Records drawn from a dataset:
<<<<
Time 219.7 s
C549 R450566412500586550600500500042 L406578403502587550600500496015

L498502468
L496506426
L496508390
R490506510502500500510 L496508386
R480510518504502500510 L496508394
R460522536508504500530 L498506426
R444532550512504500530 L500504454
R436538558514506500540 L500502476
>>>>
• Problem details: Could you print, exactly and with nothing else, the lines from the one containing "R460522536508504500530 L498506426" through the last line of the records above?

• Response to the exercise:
R460522536508504500530 L498506426
R444532550512504500530 L500504454
R436538558514506500540 L500502476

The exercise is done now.